Re: Problems about using Lucene to generate tag cloud..

wuqi-2
I registered myself just now, an interesting website.
It seems crossfeeds generate a tag cloud offline hourly ? But I have a more strict time requirement. user submit a query in my website, and they may get  tens of thousands of  search results. I need to generate a tag cloud for all these document returned just during seconds of time.
I think your solution might  can fulfill this,if  the indexing process and term ordering process were  totally finish in memory..


----- Original Message -----
From: "Dominique Béjean" <[hidden email]>
To: <[hidden email]>
Sent: Tuesday, April 01, 2008 8:30 PM
Subject: RE: Problems about using Lucene to generate tag cloud..


On www.crossfeeds.com, I use this method in order to update hourly a tag
cloud based on the title of 20.000 RSS articles (RSS published during the
last 24 hours). It takes 1 minute.
 

-----Message d'origine-----
De : wuqi [mailto:[hidden email]]
Envoyé : mardi 1 avril 2008 14:10
À : [hidden email]
Objet : Re: Problems about using Lucene to generate tag cloud..

so build  a index for the dynamically generated docucements set ,and then
try to find frequency for each terms in this index... not sure it's fast
enoug.but it's worth to have a try...
Thank you  Doinique!
----- Original Message -----
From: "Dominique Béjean" <[hidden email]>
To: <[hidden email]>
Sent: Tuesday, April 01, 2008 3:51 PM
Subject: RE: Problems about using Lucene to generate tag cloud..

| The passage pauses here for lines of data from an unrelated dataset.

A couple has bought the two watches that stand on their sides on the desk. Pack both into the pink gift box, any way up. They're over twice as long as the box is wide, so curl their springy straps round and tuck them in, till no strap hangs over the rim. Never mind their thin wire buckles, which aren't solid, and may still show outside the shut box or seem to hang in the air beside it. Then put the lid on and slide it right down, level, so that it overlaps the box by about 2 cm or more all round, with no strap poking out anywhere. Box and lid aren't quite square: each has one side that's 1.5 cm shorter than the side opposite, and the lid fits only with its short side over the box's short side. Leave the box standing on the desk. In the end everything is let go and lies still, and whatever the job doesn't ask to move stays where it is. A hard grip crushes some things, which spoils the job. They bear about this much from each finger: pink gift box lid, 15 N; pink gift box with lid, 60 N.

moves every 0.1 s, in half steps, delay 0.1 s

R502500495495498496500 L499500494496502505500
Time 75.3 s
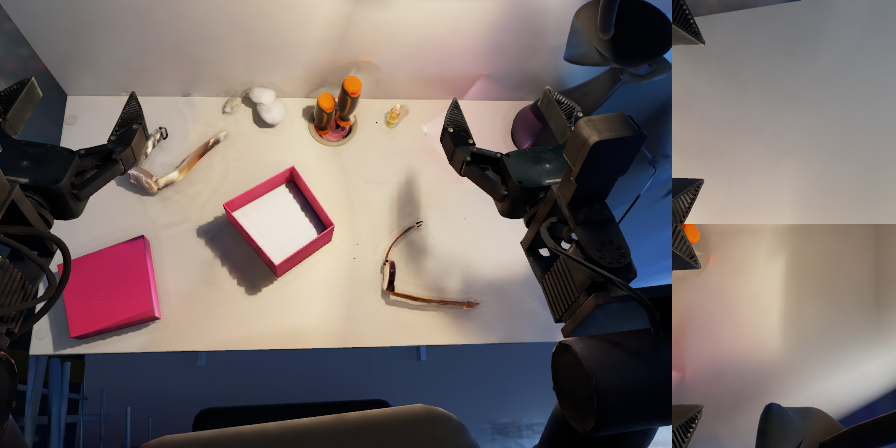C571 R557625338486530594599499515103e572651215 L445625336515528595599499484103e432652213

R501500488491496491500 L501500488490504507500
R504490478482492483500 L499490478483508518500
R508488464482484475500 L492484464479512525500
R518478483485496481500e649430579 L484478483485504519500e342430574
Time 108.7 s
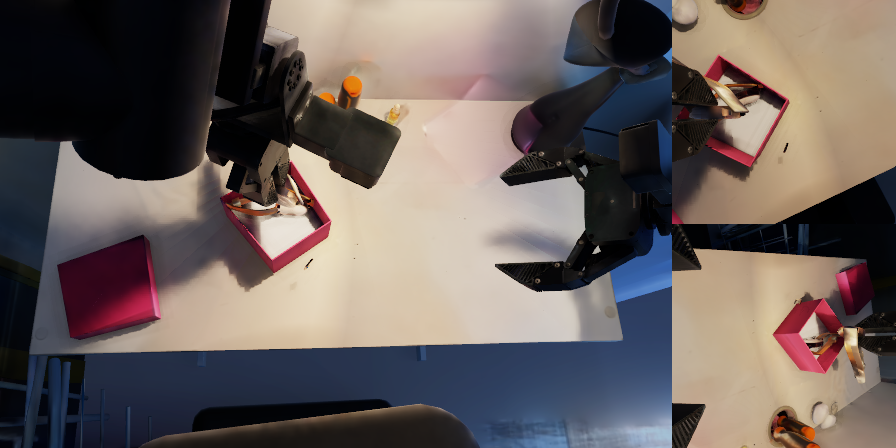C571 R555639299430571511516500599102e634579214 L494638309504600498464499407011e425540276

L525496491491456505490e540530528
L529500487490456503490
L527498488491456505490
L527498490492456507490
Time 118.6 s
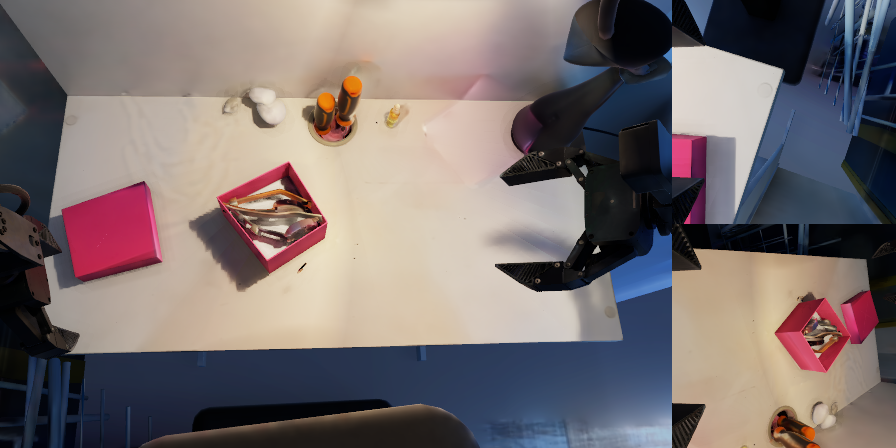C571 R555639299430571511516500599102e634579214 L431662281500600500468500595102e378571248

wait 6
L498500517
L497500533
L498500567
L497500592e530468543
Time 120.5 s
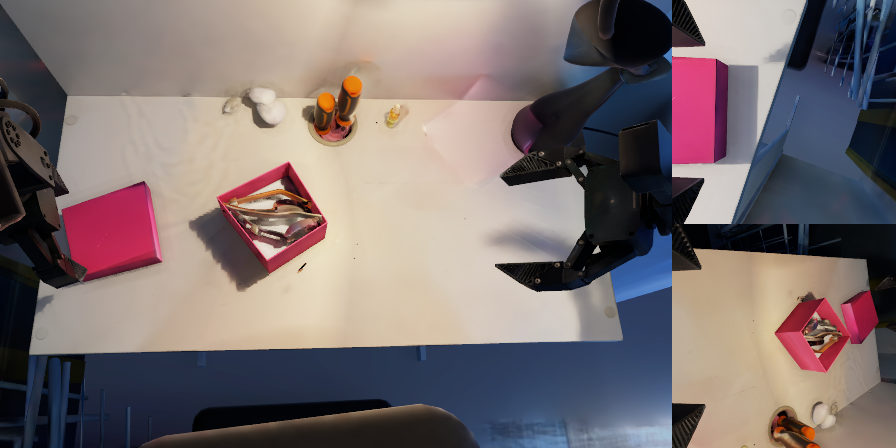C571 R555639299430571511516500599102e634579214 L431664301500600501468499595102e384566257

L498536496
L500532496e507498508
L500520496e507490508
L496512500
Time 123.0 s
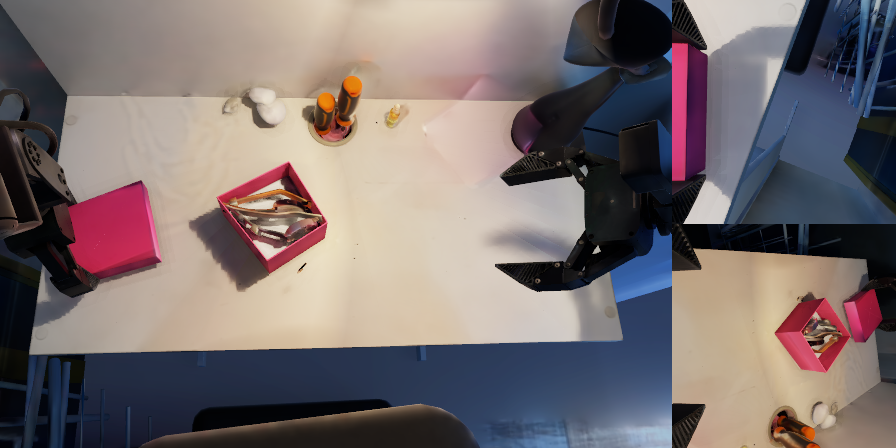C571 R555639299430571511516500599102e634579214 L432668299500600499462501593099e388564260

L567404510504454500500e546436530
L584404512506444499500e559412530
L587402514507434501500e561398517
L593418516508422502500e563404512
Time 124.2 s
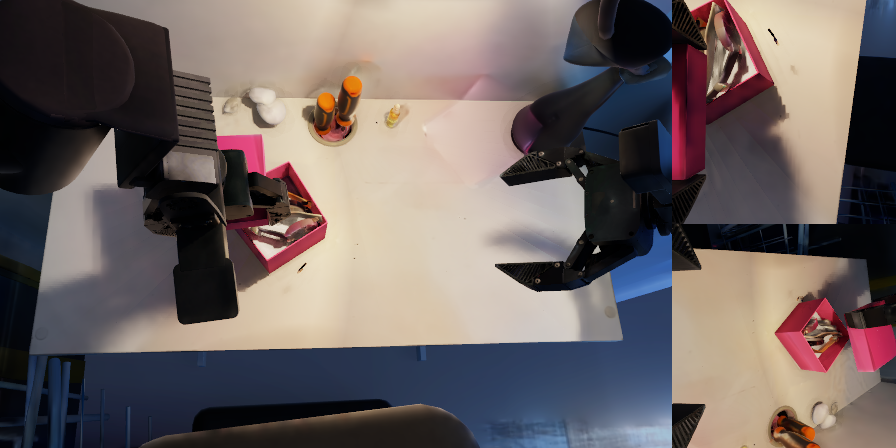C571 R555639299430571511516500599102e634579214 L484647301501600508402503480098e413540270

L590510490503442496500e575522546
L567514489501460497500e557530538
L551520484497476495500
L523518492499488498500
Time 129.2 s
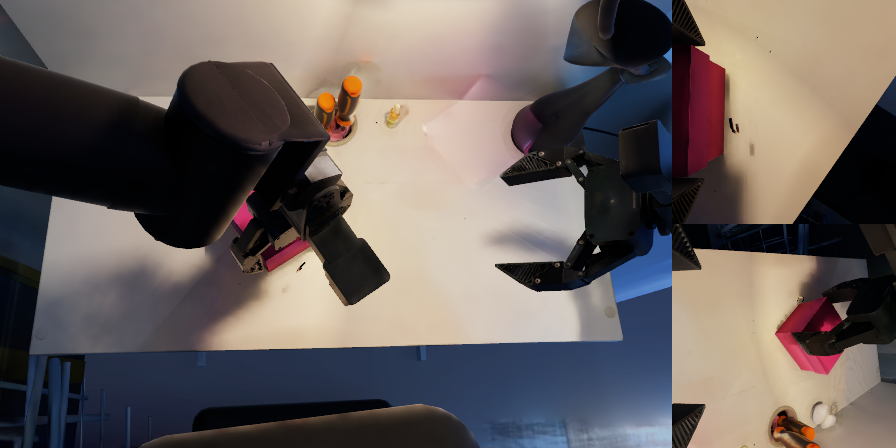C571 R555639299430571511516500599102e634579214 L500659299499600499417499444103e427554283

May be you can index the set of documents in a temporary index. This index
needs only one field (tag).

Then you can browse the terms collection of the index and get each couple
term/frequency

        IndexReader reader = IndexReader.open(temp_index);
        TermEnum terms = reader.terms();

        while (terms.next()) {
            String field = terms.term().field();

            if (!"tag".equals(field)) continue;

            String term = terms.term().text();
            int freq = terms.docFreq();
        }

        terms.close();
        reader.close();



-----Message d'origine-----
De : wuqi [mailto:[hidden email]]
Envoyé : lundi 31 mars 2008 09:07
À : [hidden email]
Objet : Problems about using Lucene to generate tag cloud..

Hi,
I am trying to use Lucene index to implement a tag cloud  system. I add a
new field  named "tags" in index to  store all the tags,and we don't support
tags with more than one word, so different tags of the same document just
are separate by white space.  The "tags" filed in one document  may looks
like this :
doc1  tags : travel Beijing  news
doc2  tags:  beijing sports news
I can easily retrieve tags related with single document,and also get the
documents related with certain tag, but it's hard  find a "efficient" way to
get frequent tags  from a "set" of documents of this index.Tthe set of the
documents is always generated dynamically, may be a search result, a
dynamically generated category through clustering. The document set is very
large, maybe several ten thousands or several hundred thousands.So simply
iterate all  the documents in the set and find the frequent tags might not
be applicable.Do you have any better idea ?

Thanks
-Qi


---------------------------------------------------------------------
To unsubscribe, e-mail: [hidden email]
For additional commands, e-mail: [hidden email]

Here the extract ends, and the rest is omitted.